La Région, la Métropole et la Chambre de commerce et d’industrie ont annoncé la création d’un fonds de soutien aux commerces sinistrés, à la suite des violences urbaines survenues la nuit dernière.

Contexte

Contexte : Des violences urbaines ont éclaté dans le centre-ville de Marseille, la nuit dernière causant d’importants dégâts. Des affrontements entre manifestants et policiers sont également survenus. Ces tensions font suite à la mort de Nahel, tué par un policier à Nanterre il y a trois jours, après un refus d’obtempérer. Le conseil municipal de Marseille, qui se tenait ce vendredi 30 juin, a été écourté. La puissance publique a déployé un dispositif de gestion de crise.

Vitrines brisées, magasins pillés et vandalisés…  De nombreux commerçants du centre-ville ont été pris pour cible la nuit dernière. Face à la situation, un fonds de soutien aux commerces sinistrés va être créé par la Région Sud, la Métropole Aix-Marseille-Provence, la Chambre de commerce et d’industrie Aix-Marseille-Provence et et l’Union des Métiers et des Industries de l’Hôtellerie. Une annonce faite à l’occasion du conseil municipal par Catherine Pila, présidente du groupe Une volonté pour Marseille.

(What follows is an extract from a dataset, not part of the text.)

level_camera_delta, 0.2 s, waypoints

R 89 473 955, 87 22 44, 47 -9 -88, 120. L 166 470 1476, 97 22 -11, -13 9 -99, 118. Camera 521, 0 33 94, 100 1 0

A ce stade, le montant du soutien apporté n’est pas encore connu. « Les pertes sont importantes, déplore Jean-Luc Chauvin, président de la CCI métropolitaine Aix-Marseille-Provence, qui s’est rendu dans la matinée auprès des commerces victimes de dégradations. A l’aube de la saison touristique, au 3ème jour des soldes, nos commerçants, hôteliers, restaurateurs et notre économie ne méritent pas ça ! Tout drame humain et toute émotion qu’il engendre ne peut systématiquement se transformer en guérilla urbaine et en pillage organisé du fruit du travail des commerçants et professionnels qui ont suffisamment soufferts depuis cinq ans de crises ». 

« Les hôteliers, cafetiers, restaurateurs du centre-ville de Marseille ont été lourdement impactés, notamment au niveau de leurs terrasses, véritable outil de travail en ce début de saison touristique » s’indigne Bernard Marty, président de l’UMIH 13.

Il assure également que les messages et alertes des groupes whatsapp – mis en place pendant la crise des gilets jaunes – ont rythmé la nuit d’angoisses et d’inquiétudes des commerçants marseillais démunis face à l’ampleur du mouvement.  

Le maire, Benoît Payan, a également indiqué lors d’une « expression devant la représentation municipale », en ouverture du conseil municipal, une aide exceptionnelle. Celle-ci n’a pas encore été chiffrée.

Les commerçants qui en ont besoin peuvent appeler la cellule d’urgence de la CCIAMP (04.91.39.34.79) pour se faire aider dans leurs démarches de mise en sécurité et d’indemnisation.